The fractional reserve banks will begin to slow down the creation of additional credit. They begin reporting losses on existing consumer debt.

As excess consumption comes to a halt consumer prices begin to fall, businesses aligned for the production of consumer goods will see declining profits, some will start reporting losses. They realize that they will have to abandon some projects since the demand for consumer goods starts to fall back to sustainable levels that match everyone’s time preference and expectations. The desire to consolidate one’s finances takes priority over everything else.

This is what is currently happening in the United States. The end of consumerism really means the end of capital consumption. It means that people realize that they need to save more and consume less, so as to provide for economic progress and more efficiency in the future, and to restore balance to the economy as a whole. It means that people have understood that too much of the existing capital stock has been consumed and has deteriorated.

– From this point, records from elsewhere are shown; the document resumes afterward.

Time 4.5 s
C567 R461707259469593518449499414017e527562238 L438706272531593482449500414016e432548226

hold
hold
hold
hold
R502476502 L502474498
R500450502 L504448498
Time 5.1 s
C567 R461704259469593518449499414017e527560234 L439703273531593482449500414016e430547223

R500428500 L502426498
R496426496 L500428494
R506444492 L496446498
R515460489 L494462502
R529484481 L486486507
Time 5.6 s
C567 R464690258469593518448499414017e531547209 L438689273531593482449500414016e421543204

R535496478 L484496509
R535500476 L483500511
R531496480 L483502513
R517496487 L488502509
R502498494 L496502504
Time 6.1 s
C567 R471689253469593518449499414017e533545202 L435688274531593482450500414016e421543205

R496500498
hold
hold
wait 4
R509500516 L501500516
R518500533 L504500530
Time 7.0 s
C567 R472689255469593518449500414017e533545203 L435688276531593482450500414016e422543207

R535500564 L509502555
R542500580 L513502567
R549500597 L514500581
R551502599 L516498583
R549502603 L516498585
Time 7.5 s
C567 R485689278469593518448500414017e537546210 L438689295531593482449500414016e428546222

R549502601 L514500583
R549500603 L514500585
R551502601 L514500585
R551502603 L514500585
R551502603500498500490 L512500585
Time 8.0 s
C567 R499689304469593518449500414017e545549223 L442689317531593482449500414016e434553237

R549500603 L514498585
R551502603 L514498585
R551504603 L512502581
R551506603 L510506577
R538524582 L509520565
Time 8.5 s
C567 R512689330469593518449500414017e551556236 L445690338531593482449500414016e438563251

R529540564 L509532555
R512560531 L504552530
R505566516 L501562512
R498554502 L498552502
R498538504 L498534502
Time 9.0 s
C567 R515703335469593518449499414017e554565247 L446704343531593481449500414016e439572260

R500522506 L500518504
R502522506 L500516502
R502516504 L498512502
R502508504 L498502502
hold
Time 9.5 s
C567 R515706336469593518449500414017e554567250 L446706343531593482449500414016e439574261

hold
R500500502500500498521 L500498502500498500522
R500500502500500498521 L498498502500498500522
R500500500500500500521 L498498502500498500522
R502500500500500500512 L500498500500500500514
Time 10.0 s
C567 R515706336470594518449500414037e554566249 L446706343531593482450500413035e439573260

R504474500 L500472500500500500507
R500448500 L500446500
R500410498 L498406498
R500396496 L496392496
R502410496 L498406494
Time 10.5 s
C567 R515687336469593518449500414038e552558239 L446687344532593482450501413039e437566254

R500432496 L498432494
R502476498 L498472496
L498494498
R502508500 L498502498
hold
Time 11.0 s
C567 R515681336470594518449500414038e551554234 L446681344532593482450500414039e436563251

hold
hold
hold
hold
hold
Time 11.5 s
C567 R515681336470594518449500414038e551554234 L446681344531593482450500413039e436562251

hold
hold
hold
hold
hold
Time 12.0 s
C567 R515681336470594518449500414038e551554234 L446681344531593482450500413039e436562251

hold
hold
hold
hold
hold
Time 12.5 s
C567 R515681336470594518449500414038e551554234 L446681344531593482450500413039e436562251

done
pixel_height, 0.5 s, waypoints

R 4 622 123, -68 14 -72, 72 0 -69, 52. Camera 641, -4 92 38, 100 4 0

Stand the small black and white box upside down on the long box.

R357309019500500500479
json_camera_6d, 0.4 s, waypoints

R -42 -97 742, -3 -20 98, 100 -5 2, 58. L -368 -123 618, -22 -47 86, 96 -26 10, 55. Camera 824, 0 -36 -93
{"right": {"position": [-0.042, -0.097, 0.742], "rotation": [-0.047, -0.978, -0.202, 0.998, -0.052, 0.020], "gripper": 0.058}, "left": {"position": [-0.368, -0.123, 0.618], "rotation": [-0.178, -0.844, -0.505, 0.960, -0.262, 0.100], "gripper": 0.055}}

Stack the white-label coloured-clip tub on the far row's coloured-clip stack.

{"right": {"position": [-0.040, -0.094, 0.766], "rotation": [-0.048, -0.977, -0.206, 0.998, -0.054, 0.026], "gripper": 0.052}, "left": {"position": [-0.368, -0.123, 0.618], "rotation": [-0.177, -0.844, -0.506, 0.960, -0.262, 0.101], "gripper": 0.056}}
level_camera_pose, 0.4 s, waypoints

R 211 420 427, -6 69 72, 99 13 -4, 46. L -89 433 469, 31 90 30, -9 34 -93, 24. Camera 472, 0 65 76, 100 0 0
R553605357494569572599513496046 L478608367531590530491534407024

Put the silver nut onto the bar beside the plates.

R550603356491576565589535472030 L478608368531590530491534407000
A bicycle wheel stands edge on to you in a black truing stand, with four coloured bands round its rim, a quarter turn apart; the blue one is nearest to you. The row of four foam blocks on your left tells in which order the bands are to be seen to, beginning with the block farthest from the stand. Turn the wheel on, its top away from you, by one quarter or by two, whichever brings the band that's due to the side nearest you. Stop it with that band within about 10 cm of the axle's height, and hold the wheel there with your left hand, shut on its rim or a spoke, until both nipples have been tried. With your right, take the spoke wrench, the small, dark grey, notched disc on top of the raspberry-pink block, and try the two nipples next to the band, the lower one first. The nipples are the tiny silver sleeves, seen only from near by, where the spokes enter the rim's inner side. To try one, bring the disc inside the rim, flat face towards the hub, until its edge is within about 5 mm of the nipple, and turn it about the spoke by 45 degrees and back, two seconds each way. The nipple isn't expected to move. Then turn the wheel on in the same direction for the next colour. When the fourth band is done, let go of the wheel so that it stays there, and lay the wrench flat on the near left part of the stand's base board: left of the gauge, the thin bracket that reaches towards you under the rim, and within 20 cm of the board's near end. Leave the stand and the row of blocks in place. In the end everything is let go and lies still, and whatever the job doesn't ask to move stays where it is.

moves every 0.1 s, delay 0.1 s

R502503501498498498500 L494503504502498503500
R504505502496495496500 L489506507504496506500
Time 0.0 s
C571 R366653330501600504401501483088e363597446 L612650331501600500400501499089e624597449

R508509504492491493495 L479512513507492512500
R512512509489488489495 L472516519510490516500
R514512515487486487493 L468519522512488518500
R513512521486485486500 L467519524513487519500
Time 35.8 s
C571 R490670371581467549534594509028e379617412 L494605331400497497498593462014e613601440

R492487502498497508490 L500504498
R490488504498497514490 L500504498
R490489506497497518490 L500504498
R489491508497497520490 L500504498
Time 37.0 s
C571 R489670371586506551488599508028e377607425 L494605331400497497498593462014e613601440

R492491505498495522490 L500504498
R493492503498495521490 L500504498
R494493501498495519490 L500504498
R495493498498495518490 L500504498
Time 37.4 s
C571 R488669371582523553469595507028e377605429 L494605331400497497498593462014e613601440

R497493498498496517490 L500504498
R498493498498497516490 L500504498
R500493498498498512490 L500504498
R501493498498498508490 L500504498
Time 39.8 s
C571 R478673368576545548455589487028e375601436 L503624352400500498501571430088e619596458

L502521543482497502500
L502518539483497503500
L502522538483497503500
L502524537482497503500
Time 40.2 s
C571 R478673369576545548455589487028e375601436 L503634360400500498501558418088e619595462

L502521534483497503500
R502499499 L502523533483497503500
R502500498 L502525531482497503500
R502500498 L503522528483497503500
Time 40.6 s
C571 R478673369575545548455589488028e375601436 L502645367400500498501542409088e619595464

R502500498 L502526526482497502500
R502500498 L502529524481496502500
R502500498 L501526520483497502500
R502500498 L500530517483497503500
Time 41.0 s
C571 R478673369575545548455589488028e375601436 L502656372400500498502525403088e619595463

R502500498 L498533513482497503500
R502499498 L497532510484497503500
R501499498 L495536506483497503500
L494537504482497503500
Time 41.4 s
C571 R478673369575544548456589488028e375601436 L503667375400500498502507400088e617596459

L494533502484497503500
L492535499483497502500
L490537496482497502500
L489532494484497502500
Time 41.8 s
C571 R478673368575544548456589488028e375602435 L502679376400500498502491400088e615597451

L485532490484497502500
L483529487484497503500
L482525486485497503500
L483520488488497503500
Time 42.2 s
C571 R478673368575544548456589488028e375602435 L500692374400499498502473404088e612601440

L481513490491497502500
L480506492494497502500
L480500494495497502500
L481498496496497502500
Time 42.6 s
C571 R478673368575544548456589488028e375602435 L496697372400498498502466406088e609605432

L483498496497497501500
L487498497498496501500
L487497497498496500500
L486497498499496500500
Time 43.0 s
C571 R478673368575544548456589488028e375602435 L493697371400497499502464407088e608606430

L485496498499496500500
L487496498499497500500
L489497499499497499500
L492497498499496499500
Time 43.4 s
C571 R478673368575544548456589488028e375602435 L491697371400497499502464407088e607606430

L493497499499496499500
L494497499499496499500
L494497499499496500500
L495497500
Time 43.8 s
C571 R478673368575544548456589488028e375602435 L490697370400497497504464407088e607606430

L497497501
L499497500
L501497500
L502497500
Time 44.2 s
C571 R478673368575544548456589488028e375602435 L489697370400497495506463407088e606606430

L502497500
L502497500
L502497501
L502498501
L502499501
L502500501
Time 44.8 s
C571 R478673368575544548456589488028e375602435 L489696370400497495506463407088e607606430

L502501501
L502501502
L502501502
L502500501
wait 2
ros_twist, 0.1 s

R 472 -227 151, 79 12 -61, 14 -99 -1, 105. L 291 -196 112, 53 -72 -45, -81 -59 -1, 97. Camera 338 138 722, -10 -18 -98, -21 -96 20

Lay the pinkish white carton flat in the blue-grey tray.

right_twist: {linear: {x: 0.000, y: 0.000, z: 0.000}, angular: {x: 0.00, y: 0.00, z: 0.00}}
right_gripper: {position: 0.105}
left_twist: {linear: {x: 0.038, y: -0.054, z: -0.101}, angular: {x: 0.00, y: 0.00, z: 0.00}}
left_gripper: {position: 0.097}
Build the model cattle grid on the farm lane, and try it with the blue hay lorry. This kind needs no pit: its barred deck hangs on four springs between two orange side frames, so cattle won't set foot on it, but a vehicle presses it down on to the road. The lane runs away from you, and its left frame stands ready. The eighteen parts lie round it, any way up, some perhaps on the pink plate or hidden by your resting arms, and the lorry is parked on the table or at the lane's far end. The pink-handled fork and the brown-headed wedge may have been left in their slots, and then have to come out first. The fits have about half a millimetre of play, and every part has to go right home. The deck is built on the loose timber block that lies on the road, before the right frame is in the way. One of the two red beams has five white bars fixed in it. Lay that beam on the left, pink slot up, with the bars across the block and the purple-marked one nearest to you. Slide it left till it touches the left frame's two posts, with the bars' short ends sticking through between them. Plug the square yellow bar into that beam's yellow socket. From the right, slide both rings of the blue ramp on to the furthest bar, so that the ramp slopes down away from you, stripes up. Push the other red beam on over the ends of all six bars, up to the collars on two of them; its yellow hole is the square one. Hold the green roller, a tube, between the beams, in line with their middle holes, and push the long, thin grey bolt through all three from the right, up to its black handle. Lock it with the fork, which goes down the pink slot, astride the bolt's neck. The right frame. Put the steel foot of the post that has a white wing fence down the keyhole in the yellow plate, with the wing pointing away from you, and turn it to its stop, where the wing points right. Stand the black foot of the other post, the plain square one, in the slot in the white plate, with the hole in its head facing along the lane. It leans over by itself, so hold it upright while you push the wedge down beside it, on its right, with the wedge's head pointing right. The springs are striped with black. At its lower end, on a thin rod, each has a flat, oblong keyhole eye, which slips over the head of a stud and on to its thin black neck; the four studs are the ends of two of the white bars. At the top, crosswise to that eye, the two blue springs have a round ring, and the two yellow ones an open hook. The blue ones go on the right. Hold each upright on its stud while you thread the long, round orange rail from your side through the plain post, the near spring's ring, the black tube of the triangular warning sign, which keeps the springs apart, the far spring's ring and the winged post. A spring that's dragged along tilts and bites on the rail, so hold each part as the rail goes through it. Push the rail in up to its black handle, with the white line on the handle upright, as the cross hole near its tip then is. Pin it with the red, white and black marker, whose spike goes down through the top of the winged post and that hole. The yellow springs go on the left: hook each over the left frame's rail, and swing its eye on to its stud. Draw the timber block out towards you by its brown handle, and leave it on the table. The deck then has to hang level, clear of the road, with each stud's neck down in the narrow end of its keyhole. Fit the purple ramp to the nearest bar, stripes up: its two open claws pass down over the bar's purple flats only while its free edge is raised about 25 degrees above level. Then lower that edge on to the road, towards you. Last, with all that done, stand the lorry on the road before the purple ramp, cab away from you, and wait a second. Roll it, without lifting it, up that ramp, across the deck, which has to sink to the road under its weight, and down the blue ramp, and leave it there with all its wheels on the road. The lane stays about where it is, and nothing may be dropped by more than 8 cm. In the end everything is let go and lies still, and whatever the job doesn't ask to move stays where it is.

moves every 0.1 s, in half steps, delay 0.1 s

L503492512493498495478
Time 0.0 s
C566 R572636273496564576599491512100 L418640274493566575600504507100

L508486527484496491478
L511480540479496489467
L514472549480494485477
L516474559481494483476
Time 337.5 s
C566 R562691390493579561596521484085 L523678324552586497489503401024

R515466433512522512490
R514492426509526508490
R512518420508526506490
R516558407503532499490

This is the causality that the majority of pundits and economics professors that one can hear talk every evening on the news simply don’t understand. All their theories and policies are ignoring this one crucial fact: That Americans are done consuming for the foreseeable future. The end of consumerism isn’t just a temporary ditch. It is here and now and it won’t go a way for a long long time. It is a once in a lifetime occurrence. This is why it is so hard to grasp and to accept. But it is very simple to understand when one approaches it with sane common sense. How many more Starbucks branches do we need in the streets of New York? How many more gas guzzling cars should each family posess? Three, four, ten …? How many more different brands of detergents, shampoos, toothpastes, and consumer electronics products do we really need?

Now, it is important that the reader doesn’t get this wrong. I do not oppose consumption. In fact, the entire material wealth of a person is ultimately determined by how much he can consume. Consumption, present or future, is what all humans ultimately work for. But if, in an environment of government induced credit expansion, people consume more than is sustainable in the long run so long as the music still plays, they need to cut back for a certain period once the music stops playing. If we had never embarked on the disastrous path of credit expansion and government intervention, if all factors of production were allocated as efficiently and effectively as possible, if the government had confined its scope to the protection of each individual’s life, health, and property, we would today be able to consume a lot more than we currently can.

Unfortunately this is not the situation we are in here and now. We do not live in a perfect free world. We need to respond to the reality around us rather than deny it. It is time to cut back and restore sanity and balance. Individuals have realized this and are doing the right thing. The government has not understood this fact at all. It is trying to keep alive failed businesses that should release resources for more demanded projects. It is trying to make up for the “lack of consumption” in the private sector. All these attempts will fail miserably. All they will accomplish is to slow down the corrective phase and turn it into a decade of agony.